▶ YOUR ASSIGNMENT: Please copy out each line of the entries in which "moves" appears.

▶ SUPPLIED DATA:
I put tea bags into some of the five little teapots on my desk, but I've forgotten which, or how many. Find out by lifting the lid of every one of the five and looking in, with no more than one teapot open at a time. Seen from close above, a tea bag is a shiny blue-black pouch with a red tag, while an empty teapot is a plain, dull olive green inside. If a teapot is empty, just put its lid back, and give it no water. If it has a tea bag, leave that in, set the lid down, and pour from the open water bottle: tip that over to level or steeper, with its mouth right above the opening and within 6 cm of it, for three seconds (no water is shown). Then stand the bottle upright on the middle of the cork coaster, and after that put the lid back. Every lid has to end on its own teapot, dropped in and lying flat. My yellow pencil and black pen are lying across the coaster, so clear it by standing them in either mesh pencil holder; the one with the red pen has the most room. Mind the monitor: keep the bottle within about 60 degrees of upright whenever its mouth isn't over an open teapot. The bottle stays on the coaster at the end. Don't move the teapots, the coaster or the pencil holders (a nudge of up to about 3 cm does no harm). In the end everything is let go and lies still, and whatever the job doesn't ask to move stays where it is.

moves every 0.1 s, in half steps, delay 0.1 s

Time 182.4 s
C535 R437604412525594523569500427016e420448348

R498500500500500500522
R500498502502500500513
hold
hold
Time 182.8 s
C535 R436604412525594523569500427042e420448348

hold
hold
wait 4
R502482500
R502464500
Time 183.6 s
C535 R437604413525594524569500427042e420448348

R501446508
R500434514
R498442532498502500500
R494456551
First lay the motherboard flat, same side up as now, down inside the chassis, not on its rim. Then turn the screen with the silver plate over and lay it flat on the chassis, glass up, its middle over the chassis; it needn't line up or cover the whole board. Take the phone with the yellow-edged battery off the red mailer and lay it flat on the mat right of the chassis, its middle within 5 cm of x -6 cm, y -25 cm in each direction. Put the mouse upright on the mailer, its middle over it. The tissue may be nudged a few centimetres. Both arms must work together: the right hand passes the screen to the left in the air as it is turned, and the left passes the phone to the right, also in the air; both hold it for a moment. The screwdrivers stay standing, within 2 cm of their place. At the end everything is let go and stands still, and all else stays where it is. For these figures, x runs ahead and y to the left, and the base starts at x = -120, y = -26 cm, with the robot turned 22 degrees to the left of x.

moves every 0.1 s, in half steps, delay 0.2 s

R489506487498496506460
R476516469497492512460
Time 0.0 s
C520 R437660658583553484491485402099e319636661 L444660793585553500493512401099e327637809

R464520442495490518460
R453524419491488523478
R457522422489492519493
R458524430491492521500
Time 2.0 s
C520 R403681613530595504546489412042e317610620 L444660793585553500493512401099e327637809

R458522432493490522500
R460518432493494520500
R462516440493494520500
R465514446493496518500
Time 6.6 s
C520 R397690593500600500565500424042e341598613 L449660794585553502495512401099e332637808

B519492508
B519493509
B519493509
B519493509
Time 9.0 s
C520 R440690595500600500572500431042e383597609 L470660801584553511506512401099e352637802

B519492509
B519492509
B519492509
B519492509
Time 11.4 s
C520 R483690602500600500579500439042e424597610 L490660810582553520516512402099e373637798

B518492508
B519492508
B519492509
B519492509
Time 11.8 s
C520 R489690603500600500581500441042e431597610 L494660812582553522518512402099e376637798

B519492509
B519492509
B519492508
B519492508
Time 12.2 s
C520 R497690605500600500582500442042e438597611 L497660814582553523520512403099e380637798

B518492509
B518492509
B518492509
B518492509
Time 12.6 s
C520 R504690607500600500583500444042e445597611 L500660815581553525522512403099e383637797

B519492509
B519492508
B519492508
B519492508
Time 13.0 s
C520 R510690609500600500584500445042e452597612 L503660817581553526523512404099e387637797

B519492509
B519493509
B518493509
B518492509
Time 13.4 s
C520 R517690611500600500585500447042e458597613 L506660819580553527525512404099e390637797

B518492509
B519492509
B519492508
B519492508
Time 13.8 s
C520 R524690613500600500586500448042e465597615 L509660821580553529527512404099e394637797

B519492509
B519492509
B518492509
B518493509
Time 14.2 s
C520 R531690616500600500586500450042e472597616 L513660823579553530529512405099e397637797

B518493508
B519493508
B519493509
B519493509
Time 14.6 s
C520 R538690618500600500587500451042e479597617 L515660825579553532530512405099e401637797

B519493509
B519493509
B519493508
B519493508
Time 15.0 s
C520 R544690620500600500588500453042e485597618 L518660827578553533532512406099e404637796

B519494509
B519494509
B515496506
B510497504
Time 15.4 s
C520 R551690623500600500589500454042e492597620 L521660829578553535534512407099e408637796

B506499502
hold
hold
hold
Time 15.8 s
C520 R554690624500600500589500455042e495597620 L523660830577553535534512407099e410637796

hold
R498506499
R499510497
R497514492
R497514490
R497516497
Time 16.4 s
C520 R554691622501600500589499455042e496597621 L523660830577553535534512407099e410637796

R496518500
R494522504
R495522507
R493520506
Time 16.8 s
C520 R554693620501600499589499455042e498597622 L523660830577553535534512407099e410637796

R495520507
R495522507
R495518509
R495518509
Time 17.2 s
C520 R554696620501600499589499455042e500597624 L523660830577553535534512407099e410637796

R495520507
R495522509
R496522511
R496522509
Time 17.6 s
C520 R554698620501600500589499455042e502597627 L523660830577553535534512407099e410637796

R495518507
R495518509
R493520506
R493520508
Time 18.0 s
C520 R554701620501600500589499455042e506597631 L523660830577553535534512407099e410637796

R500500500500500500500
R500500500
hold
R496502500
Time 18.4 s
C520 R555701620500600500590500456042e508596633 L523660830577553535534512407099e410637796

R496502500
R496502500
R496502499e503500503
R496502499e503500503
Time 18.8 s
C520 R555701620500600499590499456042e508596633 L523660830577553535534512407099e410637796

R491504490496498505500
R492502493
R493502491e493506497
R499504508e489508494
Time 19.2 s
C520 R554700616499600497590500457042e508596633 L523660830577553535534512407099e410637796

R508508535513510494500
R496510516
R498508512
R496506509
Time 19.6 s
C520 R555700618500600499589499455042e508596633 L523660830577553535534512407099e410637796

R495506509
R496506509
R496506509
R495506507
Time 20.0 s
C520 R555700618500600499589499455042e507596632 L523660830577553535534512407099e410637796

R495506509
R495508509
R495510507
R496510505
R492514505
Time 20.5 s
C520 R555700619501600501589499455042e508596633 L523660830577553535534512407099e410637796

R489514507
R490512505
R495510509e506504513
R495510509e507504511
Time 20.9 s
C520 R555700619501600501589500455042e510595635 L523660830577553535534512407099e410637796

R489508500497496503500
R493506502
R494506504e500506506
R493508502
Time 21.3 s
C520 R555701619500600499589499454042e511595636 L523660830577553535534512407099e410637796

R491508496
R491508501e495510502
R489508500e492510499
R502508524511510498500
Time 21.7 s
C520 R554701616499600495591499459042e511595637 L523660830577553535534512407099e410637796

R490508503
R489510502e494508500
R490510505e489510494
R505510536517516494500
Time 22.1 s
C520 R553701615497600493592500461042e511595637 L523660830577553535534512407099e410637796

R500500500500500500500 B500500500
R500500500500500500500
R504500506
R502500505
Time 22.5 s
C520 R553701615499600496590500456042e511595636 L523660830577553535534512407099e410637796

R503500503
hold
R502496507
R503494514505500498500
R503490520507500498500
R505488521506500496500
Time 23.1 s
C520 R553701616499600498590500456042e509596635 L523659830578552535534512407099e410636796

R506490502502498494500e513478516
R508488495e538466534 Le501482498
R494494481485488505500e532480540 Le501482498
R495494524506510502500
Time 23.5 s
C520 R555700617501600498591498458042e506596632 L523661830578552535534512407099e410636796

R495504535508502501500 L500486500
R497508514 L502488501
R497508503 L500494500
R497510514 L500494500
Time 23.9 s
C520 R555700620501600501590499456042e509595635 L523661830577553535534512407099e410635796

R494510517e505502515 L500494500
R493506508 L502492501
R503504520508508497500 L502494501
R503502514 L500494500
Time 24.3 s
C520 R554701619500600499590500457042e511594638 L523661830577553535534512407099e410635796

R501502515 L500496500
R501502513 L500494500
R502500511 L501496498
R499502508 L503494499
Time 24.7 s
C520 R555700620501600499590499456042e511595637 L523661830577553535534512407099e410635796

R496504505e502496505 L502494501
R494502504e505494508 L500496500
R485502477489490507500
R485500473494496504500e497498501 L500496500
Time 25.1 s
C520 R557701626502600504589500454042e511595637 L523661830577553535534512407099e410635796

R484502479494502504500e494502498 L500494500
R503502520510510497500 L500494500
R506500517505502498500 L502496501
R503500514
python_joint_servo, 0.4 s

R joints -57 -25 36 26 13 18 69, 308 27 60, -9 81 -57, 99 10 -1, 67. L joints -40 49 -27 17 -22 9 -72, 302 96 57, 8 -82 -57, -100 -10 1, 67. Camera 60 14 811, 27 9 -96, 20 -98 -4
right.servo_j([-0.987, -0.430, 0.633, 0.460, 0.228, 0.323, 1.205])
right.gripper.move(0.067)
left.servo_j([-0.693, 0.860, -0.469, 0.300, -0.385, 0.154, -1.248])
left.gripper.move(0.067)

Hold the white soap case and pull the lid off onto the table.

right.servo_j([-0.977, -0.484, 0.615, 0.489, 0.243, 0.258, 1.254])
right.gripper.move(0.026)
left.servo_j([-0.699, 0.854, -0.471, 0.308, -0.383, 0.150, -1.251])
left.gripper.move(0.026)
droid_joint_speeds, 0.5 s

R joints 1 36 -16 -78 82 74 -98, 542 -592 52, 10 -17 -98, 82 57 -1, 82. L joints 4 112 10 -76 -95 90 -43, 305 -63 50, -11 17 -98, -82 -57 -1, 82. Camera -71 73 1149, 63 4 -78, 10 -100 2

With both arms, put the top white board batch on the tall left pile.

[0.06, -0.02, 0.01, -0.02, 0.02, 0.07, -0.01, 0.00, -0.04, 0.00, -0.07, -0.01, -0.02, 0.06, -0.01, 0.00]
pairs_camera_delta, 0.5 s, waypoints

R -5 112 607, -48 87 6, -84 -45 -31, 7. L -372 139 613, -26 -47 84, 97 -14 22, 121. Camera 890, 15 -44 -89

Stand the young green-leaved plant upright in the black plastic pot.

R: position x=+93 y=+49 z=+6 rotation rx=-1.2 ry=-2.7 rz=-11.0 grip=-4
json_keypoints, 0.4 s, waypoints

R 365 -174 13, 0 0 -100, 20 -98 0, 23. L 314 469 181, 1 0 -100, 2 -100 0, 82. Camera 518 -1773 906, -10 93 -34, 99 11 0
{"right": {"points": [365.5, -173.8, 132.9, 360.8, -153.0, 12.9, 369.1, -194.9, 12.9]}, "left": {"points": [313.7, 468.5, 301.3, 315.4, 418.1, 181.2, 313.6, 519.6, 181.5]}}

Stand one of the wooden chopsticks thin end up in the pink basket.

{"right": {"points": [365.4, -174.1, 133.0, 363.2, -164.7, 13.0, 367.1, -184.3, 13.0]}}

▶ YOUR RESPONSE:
moves every 0.1 s, in half steps, delay 0.1 s
moves every 0.1 s, in half steps, delay 0.2 s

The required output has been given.